Assists users in exploiting the alignment information contained in the SAM/BAM files. CALQ is a lossy compressor for quality values that computes a genotype certainty level per genomic locus to determine the acceptable coarseness of quality value quantization for all the quality values associated to that locus. It also uses the alignment information to determine the acceptable level of distortion for the quality values such that subsequent downstream analyses are presumably not affected.

HARC / HAsh-based Read Compressor

Reorders reads approximately according to their genome position and encodes them to remove the redundancy between consecutive reads. HARC is an algorithm for read compression that does not require a reference genome. It can be used in cases involving unsequenced species and metagenomics. While reordering reads can lead to better compression, the read order in general, and the read-pairing information in particular can be useful in downstream analysis. Therefore, this algorithm allows compression both with and without preserving the read order.

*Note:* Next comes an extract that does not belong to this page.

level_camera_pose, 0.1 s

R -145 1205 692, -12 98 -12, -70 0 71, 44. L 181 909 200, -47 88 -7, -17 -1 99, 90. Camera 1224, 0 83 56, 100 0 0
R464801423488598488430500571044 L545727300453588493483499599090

GQT / Genotype Query Tools

A command line software and a C API for indexing and querying large-scale genotype data sets like those produced by 1000 Genomes, the UK100K, and forthcoming datasets involving millions of genomes. GQT represents genotypes as compressed bitmap indices, which reduce computational burden of variant queries based on sample genotypes, phenotypes, and relationships by orders of magnitude over standard "variant-centric" indexing strategies. This index can significantly expand the capabilities of population-scale analyses by providing interactive-speed queries to data sets with millions of individuals.

QVZ / Quality Value Zip

A lossy compressor for the quality values presented in genomic data files (e.g., FASTQ and SAM files), which comprise roughly half of the storage space (in the uncompressed domain). Lossy compression allows for compression of data beyond its lossless limit. QVZ exhibits better rate-distortion performance than the previously proposed algorithms, for several distortion metrics and for the lossless case. Moreover, it allows the user to define any quasi-convex distortion function to be minimized, a feature not supported by the previous algorithms.

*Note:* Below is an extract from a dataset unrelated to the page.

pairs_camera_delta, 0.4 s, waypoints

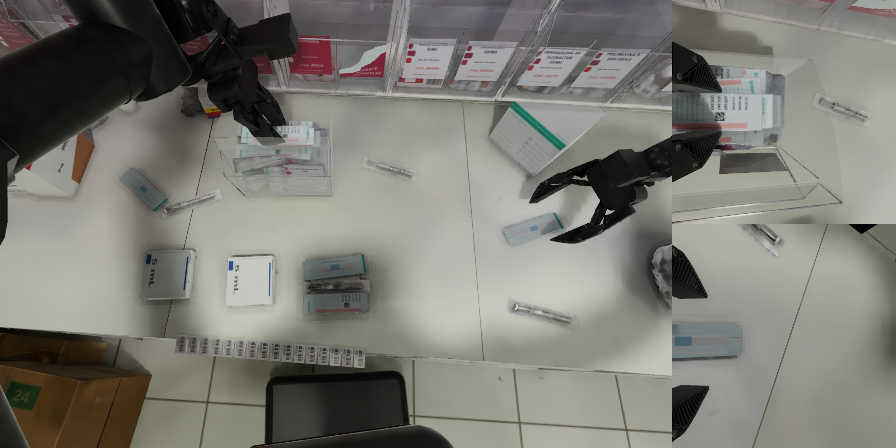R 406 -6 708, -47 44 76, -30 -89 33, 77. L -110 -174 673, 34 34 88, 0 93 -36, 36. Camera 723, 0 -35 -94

KIC / K-mer Index Compressor

A FASTQ compressor based on a new integer-mapped k-mer indexing method. KIC offers high compression ratio on sequence data, outstanding user-friendliness with graphic user interfaces, and proven reliability. Evaluated on multiple large RNA-seq data sets from both human and plants, it was found that the compression ratio of KIC had exceeded all major generic compressors, and was comparable to those of the latest dedicated compressors. KIC enables researchers with minimal informatics training to take advantage of the latest sequence compression technologies, easily manage large FASTQ data sets, and reduce storage and transmission cost.